As a tech exec who's researched and given several talks on this to large audiences of non-technical execs like CEOs and CFOs, I believe the root causes are an understandable and intense desire for "visibility" and exec accountability coupled with a set of false beliefs held by non-technical managers including "anything can be measured if you try hard enough" and "nothing can be managed unless it's measured" and the classic quantitative fallacy of "things that can be measured are more important than things that can't be". Besides, it's only fair that if the VPs of sales and marketing have to stand up and talk about funnel metrics and sales rep productivity (with real metrics like net new bookings divided by fully loaded sales rep cost) that the VP of engineering - an often enormous fraction of a SaaS company's budget – should be similarly held to account for some number, any number, we just need a number, so we can look for "trends" (actually, noise). It also seems to be driven by a push from HR for fairness in promotions and terminations, which is also totally understandable, yet misguided.

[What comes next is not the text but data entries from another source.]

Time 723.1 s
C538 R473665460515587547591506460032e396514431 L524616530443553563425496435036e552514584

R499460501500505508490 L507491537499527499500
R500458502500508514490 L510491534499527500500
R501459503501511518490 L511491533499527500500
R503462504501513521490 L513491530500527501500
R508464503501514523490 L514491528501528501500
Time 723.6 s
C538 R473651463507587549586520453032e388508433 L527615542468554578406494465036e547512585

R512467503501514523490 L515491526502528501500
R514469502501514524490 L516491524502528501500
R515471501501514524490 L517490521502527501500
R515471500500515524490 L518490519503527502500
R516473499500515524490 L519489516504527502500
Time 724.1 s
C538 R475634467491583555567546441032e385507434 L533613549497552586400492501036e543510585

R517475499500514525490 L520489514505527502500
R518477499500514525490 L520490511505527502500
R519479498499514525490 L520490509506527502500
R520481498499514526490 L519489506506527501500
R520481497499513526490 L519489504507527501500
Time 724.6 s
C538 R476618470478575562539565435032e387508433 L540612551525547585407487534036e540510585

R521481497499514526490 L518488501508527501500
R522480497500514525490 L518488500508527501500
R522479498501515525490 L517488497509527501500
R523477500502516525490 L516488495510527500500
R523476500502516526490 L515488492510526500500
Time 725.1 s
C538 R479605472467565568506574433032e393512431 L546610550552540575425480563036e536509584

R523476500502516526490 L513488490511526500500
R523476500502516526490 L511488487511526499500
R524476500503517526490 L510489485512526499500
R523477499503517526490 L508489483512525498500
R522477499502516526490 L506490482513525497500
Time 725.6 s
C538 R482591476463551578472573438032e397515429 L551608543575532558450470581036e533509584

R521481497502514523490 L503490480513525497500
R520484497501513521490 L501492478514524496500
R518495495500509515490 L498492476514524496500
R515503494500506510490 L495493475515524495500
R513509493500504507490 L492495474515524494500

I have a wisecrack response to non-technical executives when discussing this which is "how do you measure your own productivity?" that helps them understand the absurdity of what they're trying to do and how common it is that no true measure of productivity exists. People really struggle to understand that some metrics, no matter how great it would be to have them, simply do not exist, and so we have this – measurement theater.

[edit: fixed typo]


How about starting with mean time to merge a code change? I get that there are other variables that contribute to productivity but things like satisfaction, collaboration etc are extremely difficult to measure well and just IMHO pretty tangential (disclaimer - I work on a dev prod team and my entirety of last year was spent building engineering metric dashboards and discussing what to measure, and it's not easy so I get it).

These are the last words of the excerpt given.